Spatiotemporal mapping of brain organisation following the administration of 2C-B and psilocybin

Molecular Psychiatry February 3, 2026 Pablo Mallaroni, S. Parker Singleton, Natasha L. Mason et al.

The psychedelic phenethylamine 2C-B produces less dysphoria and subjective impairment than the tryptamine psilocybin. In 22 healthy volunteers, 7 Tesla resting-state functional MRI mapped acute effects of matched doses of 20 mg 2C-B, 15 mg psilocybin, and placebo. Both compounds selectively reduced intranetwork static functional connectivity while broadly increasing between-network and subcortical-cortical connectivity. Compared to psilocybin, 2C-B showed less pronounced reductions in between-network dynamic connectivity variability but elevated transmodal static connectivity. Both increased brain complexity similarly. PET density modeling linked neural effects to differences in monoaminergic transporter and serotonergic receptor binding beyond 5-HT2A. Behavioral markers of psychedelic effects reflected decoupling of the transmodal axis of functional brain organization.
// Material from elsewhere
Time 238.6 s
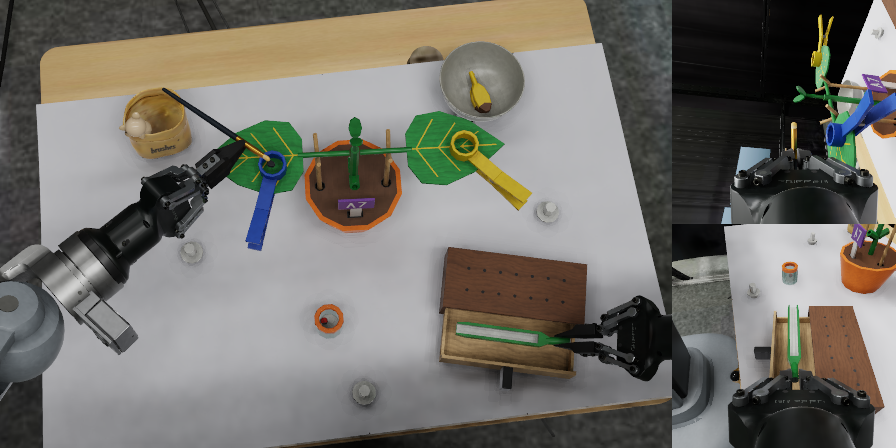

Ayahuasca modulation of traumatic-like fear memories requires infralimbic cortex BDNF-dependent mechanisms in rats.

European neuropsychopharmacology : the journal of the European College of Neuropsychopharmacology February 1, 2026 Isabel Werle, Francisco S Guimarães, Rafael G Dos Santos et al.
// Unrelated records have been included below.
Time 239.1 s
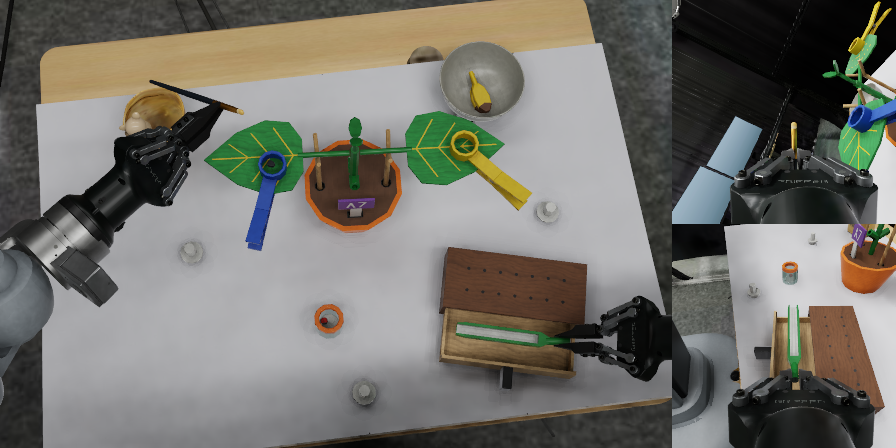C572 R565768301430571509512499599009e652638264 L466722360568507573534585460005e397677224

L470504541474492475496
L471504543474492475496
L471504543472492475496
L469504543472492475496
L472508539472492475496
Ayahuasca, a brew containing the psychedelic DMT, helps rodents overcome persistent and generalized fear memories by boosting brain-derived neurotrophic factor (BDNF) signaling in the infralimbic (IL) region of the medial prefrontal cortex. In rats exposed to stress or high-intensity fear conditioning, repeated ayahuasca (0.3 mg/kg DMT) enhanced extinction learning and its retention, and reduced fear generalization. These effects were blocked by infusing an anti-BDNF antibody or a TrkB receptor antagonist into the IL cortex. The reduction in fear generalization depended on BDNF in females but not males. The findings suggest psychedelics may aid in treating difficult-to-extinguish trauma memories, such as those in PTSD.